Prescrição livra grileiros alvos da PF por fraudes no Araguaia

Folhamax
Araguaia Notícia
O juiz João Filho de Almeida Portela, da Sétima Vara Criminal de Cuiabá, declarou a prescrição de uma ação penal contra um grupo suspeito de fraudar documentos e operar um esquema de grilagem de terra na região do Araguaia. Na decisão, o magistrado apontou que desde o oferecimento da denúncia, se passaram mais de 17 anos, o que fez com que a punibilidade dos envolvidos fosse extinta.

A ação era decorrente da "Operação Lacraia", deflagrada pela Polícia Federal em abril de 2007, para desarticular uma quadrilha que praticava, há cerca de 10 anos, fraudes cartorárias, grilagem de terras, crimes contra o sistema financeiro e corrupção de servidores públicos. Os policiais encontraram um esquema de fraudes que funcionava dentro do Cartório do 1º Ofício de Registro de Imóveis, Notas e Protestos da Comarca de Barra do Garças, além dos cartórios de Água Boa (MT) e Baliza (GO).

Os autos, inicialmente, tramitaram na Justiça Federal, tendo sido repassados posteriormente para a Segunda Vara Criminal de Barra do Garças, que se declarou incompetente e repassou o processo para a Sétima Vara Criminal de Cuiabá. A medida se deu porque um dos crimes investigados seria o de organização criminosa.

Na decisão, o magistrado apontou que desde o recebimento da denúncia, até atualmente, já se passaram mais de 17 anos. Como nenhum dos crimes pelos quais os integrantes do grupo são acusados tem pena maior do que 12 anos, deve ser declarada a prescrição. Foi ressaltado também que não houve nenhuma citação por edital, que pudesse contribuir para a não extinção da ação.

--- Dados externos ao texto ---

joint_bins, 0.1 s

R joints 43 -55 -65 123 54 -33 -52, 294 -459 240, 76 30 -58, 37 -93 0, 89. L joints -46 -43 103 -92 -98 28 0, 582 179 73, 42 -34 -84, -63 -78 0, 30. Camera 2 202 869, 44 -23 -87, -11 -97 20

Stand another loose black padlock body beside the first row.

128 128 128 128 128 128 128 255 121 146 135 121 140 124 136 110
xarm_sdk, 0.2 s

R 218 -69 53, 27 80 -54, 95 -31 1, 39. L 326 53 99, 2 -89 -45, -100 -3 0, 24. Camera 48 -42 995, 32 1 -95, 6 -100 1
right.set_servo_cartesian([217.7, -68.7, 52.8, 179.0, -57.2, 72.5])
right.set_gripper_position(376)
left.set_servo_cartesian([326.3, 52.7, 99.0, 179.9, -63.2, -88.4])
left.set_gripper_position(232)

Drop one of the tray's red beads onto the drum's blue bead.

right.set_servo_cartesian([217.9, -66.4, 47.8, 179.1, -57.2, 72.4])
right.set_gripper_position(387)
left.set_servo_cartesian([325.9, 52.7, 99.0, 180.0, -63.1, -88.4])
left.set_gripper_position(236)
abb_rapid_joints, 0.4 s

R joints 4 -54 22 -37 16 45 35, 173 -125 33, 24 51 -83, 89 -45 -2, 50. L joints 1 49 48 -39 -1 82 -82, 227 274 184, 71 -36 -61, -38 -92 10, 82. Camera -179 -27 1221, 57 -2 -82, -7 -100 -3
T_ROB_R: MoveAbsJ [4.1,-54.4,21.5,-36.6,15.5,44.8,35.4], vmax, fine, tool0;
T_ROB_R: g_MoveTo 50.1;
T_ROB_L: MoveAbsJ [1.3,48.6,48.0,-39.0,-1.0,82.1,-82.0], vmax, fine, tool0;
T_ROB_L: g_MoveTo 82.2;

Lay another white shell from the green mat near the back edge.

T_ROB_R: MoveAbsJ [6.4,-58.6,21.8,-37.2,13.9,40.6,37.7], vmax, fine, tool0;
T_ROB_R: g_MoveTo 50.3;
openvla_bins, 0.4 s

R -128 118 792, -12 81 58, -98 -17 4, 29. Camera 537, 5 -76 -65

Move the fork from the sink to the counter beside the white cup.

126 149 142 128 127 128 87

“Nesse contexto, o fundamento deste instituto é a inconveniência da aplicação sanção penal o transcurso de considerável lapso temporal aliado ao combate à ineficiência do Estado, compelindo a agir dentro dos prazos prescritos em lei, impedindo, por via de consequência, o início ou interrupção da persecução penal, afastando os efeitos penais e extrapenais da condenação e exclusão dos antecedentes criminais, salvo por requisição judicial. Posto isso, extingue-se a punibilidade dos acusados vinculados a este feito porque caracterizada a prescrição da pretensão punitiva frente ao lapso decorrido desde o recebimento da denúncia em 17/maio/2007”, diz a decisão.